License: MIT License

Python 100.00%
reinforcement-learning deep-reinforcement-learning deep-learning offline-reinforcement-learning pytorch pytorch-transformers transformer machine-learning openai-gym mujoco

min-decision-transformer's Introduction

Decision Transformer

Overview

Minimal code for Decision Transformer: Reinforcement Learning via Sequence Modeling for mujoco control tasks in OpenAI gym. Notable difference from official implementation are:

  • Simple GPT implementation (causal transformer)
  • Uses PyTorch's Dataset and Dataloader class and removes redundant computations for calculating rewards to go and state normalization for efficient training
  • Can be trained and the results can be visualized and rendered on google colab with the provided notebook

Results

Note: these results are mean and variance of 3 random seeds obtained after 20k updates (due to timelimits on GPU resources on colab) while the official results are obtained after 100k updates. So these numbers are not directly comparable, but they can be used as rough reference points along with their corresponding plots to measure the learning progress of the model. The variance in returns and scores should decrease as training reaches saturation.
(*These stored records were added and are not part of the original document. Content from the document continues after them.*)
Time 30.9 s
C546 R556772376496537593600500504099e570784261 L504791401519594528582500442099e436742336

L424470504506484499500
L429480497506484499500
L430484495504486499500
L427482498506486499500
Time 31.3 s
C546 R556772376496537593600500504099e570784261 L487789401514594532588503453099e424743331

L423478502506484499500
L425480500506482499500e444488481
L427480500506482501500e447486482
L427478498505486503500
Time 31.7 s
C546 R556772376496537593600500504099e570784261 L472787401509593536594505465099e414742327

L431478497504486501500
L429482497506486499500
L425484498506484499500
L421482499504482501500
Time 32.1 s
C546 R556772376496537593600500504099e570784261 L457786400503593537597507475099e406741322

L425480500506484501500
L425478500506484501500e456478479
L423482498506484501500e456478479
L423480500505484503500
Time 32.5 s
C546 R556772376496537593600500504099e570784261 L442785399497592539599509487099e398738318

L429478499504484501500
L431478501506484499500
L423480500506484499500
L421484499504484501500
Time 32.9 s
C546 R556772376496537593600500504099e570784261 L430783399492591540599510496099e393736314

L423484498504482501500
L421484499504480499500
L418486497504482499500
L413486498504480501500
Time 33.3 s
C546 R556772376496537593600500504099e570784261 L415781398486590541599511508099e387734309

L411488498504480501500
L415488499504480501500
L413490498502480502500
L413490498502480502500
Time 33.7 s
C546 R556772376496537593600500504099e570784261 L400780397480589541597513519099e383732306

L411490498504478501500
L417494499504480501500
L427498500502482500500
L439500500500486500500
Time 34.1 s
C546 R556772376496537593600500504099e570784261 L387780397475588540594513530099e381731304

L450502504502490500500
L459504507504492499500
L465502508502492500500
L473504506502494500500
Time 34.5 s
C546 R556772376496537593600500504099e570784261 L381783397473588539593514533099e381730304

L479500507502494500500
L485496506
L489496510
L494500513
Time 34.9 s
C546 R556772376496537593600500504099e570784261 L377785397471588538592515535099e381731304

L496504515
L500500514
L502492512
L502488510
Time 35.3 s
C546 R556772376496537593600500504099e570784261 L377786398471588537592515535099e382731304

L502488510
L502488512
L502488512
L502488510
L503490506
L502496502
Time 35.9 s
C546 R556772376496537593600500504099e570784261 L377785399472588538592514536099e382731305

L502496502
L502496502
Dataset Environment DT (this repo) 20k updates DT (official) 100k updates
Medium HalfCheetah 42.18 ± 00.59 42.60 ± 00.10
Medium Hopper 69.43 ± 27.34 67.60 ± 01.00
Medium Walker 75.47 ± 31.08 74.00 ± 01.40

Instructions

Mujoco-py

Install mujoco-py library by following instructions on mujoco-py repo

D4RL Data

Datasets are expected to be stored in the data directory. Install the D4RL repo. Then save formatted data in the data directory by running the following script:

python3 data/download_d4rl_datasets.py

Running experiments

  • Example command for training:
python3 scripts/train.py --env halfcheetah --dataset medium --device cuda
  • Example command for testing with a pretrained model:
python3 scripts/test.py --env halfcheetah --dataset medium --device cpu --num_eval_ep 1 --chk_pt_name dt_halfcheetah-medium-v2_model_22-02-13-09-03-10_best.pt

The dataset needs to be specified for testing, to load the same state normalization statistics (mean and var) that is used for training. An additional --render flag can be passed to the script for rendering the test episode.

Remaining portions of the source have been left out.